Demoralization is, in a context of warfare, national security, and law enforcement, a process in psychological warfare with the objective to erode morale among enemy combatants and/or noncombatants. That can encourage them to retreat, surrender, or defect rather than defeating them in combat.

Demoralization methods are military tactics such as hit-and-run attacks, snipers, disturbing the enemy with less-lethal weapons and incapacitating agents, and intimidation such as display of force concentration. Some methods on the strategic scale are commerce raiding, strategic bombing, static operations such as sieges and naval blockades, and propaganda.

==Importance of morale==

Morale is often perceived as a necessary precursor to success in international relations. Success most often goes to those who believe in their cause, as they more easily maintain a positive outlook that helps them work harder for it. High morale can directly contribute to "an economy of food, textiles, fuel, and other commodities, and to stimulate recruiting, employment in war industries, service in relief work, and the purchase of bonds". Writing in 1965, French philosopher and sociologist Jacques Ellul described the importance of morale in modern society by saying:

The modern citizen is asked to participate in wars such as have never been seen before.
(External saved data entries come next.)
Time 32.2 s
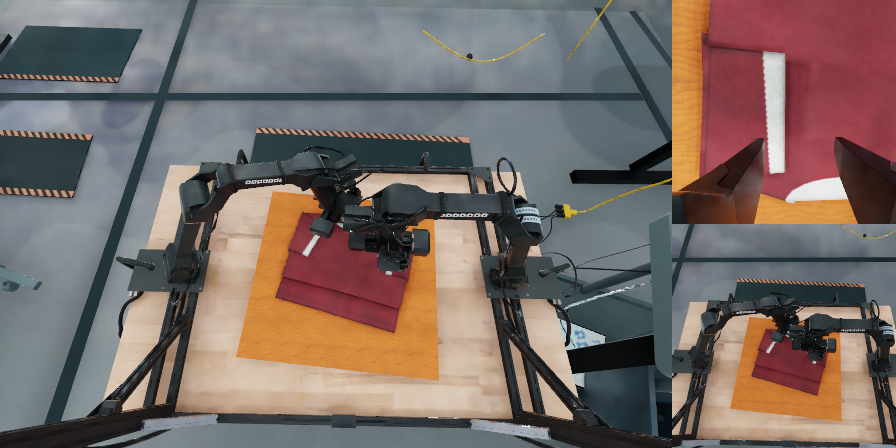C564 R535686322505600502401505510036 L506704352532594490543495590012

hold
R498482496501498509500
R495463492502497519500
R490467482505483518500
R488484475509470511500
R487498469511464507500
All men must prepare for war, and for a dreadful type of war at that – dreadful because of its duration, the immensity of its operations, its tremendous losses, and the atrocity of the means employed. Moreover, participation in war is no longer limited to the duration of the war itself; there is the period of preparation for war, which becomes more and more intense and costly. Then there is the period in which to repair the ravages of war. People really live in a permanent atmosphere of war, and a superhuman war in every respect. Nowadays everybody is affected by war; everybody lives under its threat…The more demanded of man, the more powerful must be those motivations.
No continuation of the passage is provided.